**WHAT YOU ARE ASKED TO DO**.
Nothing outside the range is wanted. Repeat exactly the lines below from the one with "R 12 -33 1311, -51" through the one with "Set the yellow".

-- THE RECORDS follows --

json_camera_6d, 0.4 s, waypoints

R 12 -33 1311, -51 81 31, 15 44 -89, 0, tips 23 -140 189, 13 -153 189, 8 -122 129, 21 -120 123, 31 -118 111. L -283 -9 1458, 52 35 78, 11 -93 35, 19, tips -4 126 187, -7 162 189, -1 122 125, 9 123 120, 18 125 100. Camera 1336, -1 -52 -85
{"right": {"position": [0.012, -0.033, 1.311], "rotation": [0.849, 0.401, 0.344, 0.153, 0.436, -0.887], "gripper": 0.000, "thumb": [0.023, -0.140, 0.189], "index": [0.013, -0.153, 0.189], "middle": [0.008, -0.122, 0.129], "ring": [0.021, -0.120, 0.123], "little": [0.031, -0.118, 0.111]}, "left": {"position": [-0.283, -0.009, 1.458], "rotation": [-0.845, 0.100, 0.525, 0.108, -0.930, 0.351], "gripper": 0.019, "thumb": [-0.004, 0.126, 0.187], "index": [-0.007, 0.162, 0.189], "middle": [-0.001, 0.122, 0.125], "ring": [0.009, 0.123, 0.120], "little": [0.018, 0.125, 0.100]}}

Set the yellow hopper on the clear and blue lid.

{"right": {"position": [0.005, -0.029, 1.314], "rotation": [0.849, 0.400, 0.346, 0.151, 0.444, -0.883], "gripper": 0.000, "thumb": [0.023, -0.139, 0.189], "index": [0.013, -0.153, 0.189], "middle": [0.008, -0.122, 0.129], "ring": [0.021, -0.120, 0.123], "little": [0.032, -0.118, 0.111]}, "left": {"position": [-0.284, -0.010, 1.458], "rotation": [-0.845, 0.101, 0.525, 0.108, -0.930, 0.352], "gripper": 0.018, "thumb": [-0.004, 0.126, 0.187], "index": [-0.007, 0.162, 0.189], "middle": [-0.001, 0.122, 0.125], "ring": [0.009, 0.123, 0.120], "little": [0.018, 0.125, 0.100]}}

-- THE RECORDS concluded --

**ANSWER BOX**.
R 12 -33 1311, -51 81 31, 15 44 -89, 0, tips 23 -140 189, 13 -153 189, 8 -122 129, 21 -120 123, 31 -118 111. L -283 -9 1458, 52 35 78, 11 -93 35, 19, tips -4 126 187, -7 162 189, -1 122 125, 9 123 120, 18 125 100. Camera 1336, -1 -52 -85
{"right": {"position": [0.012, -0.033, 1.311], "rotation": [0.849, 0.401, 0.344, 0.153, 0.436, -0.887], "gripper": 0.000, "thumb": [0.023, -0.140, 0.189], "index": [0.013, -0.153, 0.189], "middle": [0.008, -0.122, 0.129], "ring": [0.021, -0.120, 0.123], "little": [0.031, -0.118, 0.111]}, "left": {"position": [-0.283, -0.009, 1.458], "rotation": [-0.845, 0.100, 0.525, 0.108, -0.930, 0.351], "gripper": 0.019, "thumb": [-0.004, 0.126, 0.187], "index": [-0.007, 0.162, 0.189], "middle": [-0.001, 0.122, 0.125], "ring": [0.009, 0.123, 0.120], "little": [0.018, 0.125, 0.100]}}

Set the yellow hopper on the clear and blue lid.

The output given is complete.